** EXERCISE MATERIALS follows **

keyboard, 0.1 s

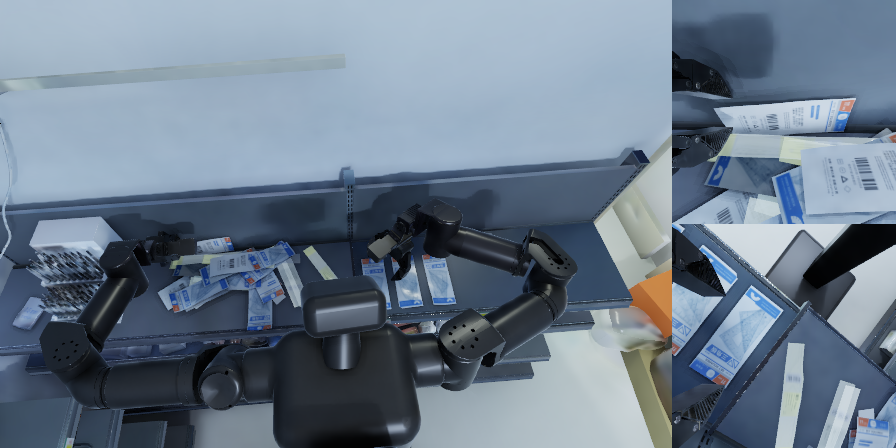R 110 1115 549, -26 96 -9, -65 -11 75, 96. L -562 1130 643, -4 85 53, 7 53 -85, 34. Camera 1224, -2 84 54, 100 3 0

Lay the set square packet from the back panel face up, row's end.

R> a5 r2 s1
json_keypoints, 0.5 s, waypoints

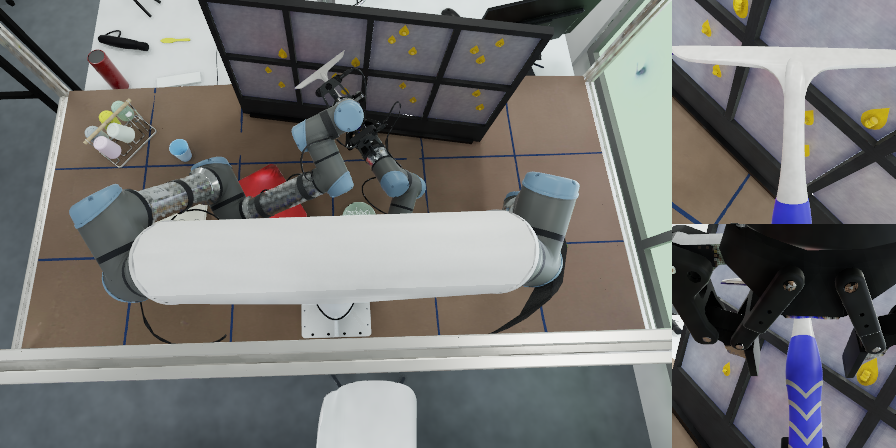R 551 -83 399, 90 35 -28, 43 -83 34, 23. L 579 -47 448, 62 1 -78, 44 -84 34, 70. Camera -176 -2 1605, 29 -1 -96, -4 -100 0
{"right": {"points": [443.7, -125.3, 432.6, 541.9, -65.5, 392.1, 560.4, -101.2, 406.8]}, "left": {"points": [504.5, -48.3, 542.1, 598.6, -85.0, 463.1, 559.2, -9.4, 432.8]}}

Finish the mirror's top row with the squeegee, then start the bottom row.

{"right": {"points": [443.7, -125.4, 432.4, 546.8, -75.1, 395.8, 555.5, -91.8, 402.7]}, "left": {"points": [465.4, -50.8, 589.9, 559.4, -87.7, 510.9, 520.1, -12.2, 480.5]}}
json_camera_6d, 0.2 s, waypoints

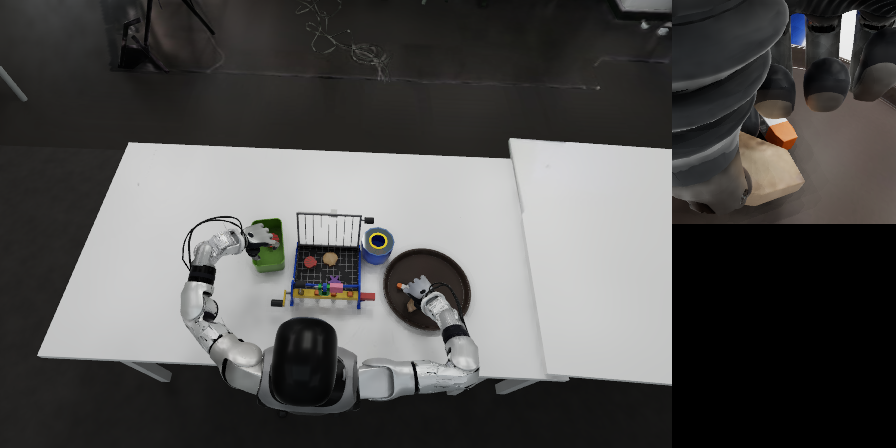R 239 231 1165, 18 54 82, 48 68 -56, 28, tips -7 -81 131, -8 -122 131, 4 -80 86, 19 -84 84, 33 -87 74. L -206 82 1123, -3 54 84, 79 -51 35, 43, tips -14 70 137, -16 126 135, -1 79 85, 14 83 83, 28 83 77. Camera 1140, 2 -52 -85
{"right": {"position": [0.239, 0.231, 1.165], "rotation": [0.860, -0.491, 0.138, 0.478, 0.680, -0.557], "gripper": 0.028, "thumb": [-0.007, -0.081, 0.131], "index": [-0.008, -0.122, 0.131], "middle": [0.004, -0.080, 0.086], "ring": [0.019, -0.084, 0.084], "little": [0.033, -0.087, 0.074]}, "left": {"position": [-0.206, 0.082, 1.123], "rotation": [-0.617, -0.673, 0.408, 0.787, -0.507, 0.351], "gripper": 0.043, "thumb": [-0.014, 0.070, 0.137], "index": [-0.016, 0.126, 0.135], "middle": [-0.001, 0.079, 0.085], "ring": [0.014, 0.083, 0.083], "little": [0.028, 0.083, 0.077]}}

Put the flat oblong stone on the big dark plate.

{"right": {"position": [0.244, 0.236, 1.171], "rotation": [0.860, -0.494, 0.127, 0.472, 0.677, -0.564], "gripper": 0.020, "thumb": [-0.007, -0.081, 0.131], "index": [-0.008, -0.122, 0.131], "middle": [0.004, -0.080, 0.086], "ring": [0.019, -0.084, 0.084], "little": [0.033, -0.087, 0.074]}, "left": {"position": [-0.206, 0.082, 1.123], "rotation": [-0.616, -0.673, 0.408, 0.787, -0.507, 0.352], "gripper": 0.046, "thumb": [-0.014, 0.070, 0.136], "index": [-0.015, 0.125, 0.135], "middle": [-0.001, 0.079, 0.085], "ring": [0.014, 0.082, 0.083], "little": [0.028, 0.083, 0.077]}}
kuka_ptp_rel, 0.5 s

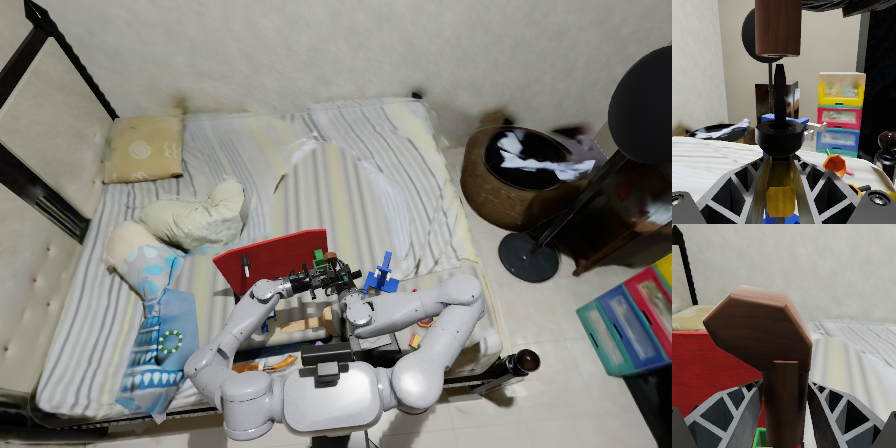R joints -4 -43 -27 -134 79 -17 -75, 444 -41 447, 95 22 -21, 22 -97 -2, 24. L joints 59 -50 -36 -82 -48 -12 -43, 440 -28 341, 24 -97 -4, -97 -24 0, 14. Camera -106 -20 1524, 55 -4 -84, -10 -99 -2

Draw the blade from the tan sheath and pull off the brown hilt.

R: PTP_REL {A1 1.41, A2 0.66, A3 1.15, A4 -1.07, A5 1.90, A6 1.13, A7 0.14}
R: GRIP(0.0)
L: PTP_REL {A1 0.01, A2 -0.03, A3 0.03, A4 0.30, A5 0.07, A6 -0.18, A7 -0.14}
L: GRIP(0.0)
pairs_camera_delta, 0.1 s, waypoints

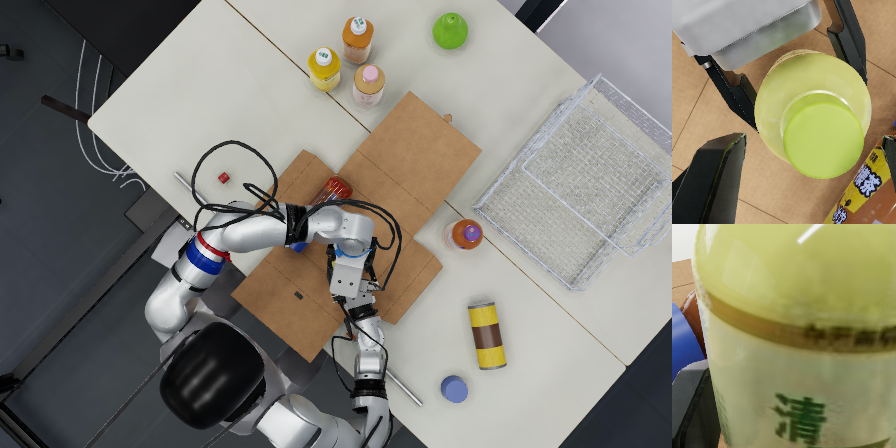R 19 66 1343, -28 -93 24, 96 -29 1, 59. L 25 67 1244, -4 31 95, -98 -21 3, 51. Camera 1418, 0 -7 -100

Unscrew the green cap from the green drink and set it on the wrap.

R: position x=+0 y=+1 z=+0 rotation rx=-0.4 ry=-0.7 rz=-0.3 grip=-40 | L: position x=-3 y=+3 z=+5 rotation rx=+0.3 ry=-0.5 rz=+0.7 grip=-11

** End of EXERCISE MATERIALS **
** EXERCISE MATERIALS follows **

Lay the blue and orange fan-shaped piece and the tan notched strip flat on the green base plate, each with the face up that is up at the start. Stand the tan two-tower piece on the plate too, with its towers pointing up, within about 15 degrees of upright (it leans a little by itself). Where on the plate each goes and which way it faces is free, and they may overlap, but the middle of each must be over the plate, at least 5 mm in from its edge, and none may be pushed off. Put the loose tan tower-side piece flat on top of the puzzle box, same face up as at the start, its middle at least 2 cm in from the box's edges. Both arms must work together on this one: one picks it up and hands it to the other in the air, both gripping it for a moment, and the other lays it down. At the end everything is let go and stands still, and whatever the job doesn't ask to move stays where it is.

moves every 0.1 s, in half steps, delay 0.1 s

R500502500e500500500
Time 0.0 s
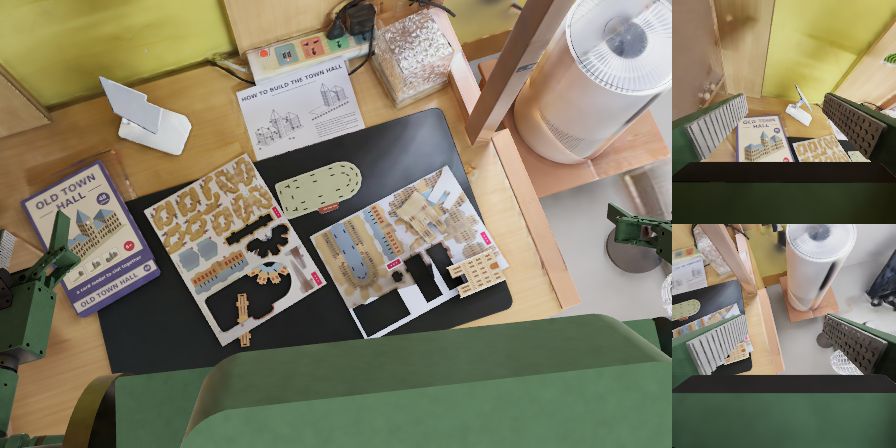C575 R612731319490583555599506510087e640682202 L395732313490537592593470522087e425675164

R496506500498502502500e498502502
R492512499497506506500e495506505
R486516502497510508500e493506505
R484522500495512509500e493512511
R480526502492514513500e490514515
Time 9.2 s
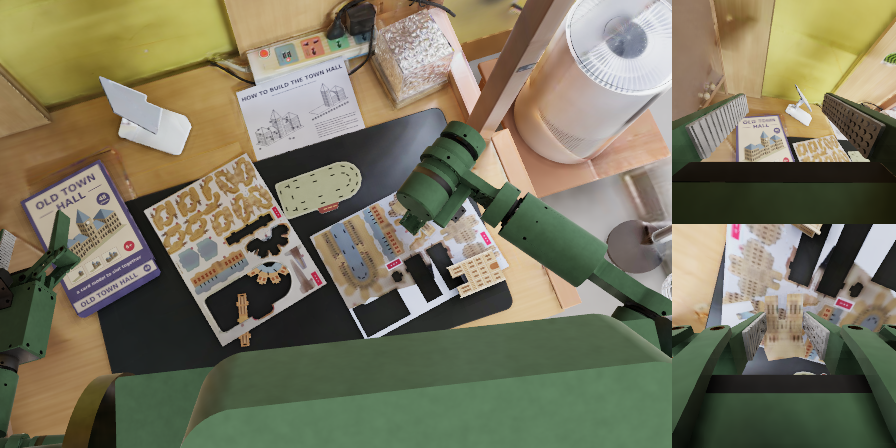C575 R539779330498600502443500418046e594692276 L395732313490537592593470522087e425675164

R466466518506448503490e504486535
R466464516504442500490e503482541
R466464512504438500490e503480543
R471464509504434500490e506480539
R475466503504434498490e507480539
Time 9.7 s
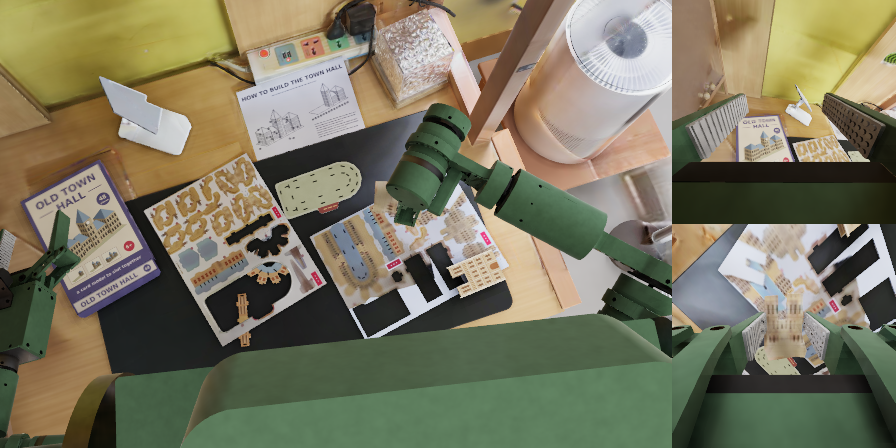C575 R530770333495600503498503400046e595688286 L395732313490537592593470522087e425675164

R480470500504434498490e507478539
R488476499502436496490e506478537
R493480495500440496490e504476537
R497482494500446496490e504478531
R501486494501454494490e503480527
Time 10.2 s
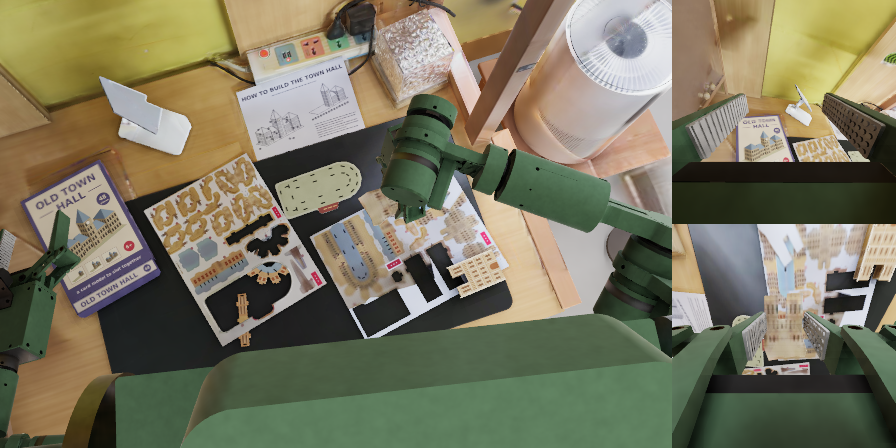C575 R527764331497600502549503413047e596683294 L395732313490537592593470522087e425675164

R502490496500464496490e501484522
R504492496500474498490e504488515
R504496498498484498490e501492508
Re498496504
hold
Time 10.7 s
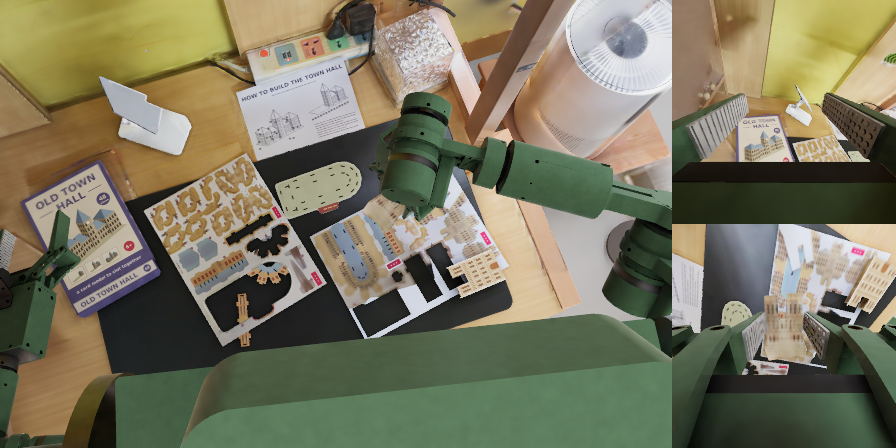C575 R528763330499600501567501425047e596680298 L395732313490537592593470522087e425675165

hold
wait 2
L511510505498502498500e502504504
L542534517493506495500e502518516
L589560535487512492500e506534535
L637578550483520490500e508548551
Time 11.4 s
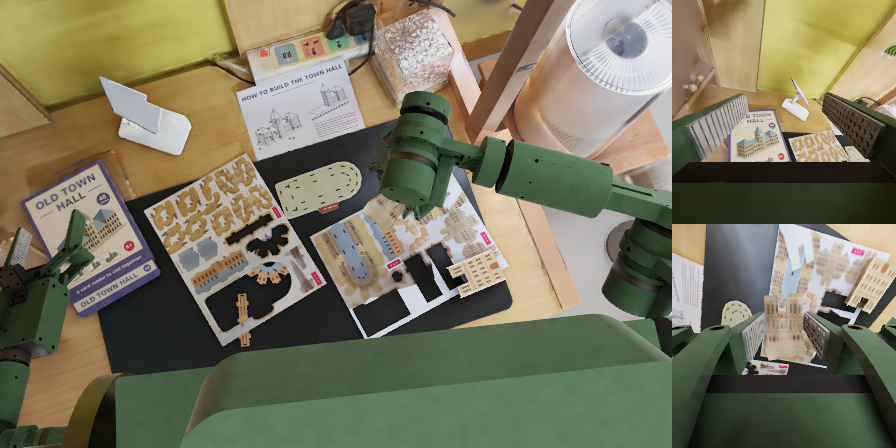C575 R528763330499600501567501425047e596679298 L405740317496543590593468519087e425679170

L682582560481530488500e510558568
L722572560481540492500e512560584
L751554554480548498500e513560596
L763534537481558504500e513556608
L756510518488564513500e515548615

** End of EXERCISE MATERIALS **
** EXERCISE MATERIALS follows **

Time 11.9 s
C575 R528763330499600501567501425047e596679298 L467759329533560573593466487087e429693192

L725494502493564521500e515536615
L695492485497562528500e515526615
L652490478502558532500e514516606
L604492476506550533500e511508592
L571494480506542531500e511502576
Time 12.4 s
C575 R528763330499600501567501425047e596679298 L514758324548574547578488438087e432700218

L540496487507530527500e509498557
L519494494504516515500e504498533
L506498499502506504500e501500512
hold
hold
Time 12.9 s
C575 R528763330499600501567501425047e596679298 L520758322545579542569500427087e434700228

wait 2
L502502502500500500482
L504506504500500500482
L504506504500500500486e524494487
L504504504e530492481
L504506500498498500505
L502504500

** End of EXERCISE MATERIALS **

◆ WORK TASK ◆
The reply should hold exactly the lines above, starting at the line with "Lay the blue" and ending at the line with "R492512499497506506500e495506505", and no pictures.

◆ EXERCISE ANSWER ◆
Lay the blue and orange fan-shaped piece and the tan notched strip flat on the green base plate, each with the face up that is up at the start. Stand the tan two-tower piece on the plate too, with its towers pointing up, within about 15 degrees of upright (it leans a little by itself). Where on the plate each goes and which way it faces is free, and they may overlap, but the middle of each must be over the plate, at least 5 mm in from its edge, and none may be pushed off. Put the loose tan tower-side piece flat on top of the puzzle box, same face up as at the start, its middle at least 2 cm in from the box's edges. Both arms must work together on this one: one picks it up and hands it to the other in the air, both gripping it for a moment, and the other lays it down. At the end everything is let go and stands still, and whatever the job doesn't ask to move stays where it is.

moves every 0.1 s, in half steps, delay 0.1 s

R500502500e500500500
Time 0.0 s
C575 R612731319490583555599506510087e640682202 L395732313490537592593470522087e425675164

R496506500498502502500e498502502
R492512499497506506500e495506505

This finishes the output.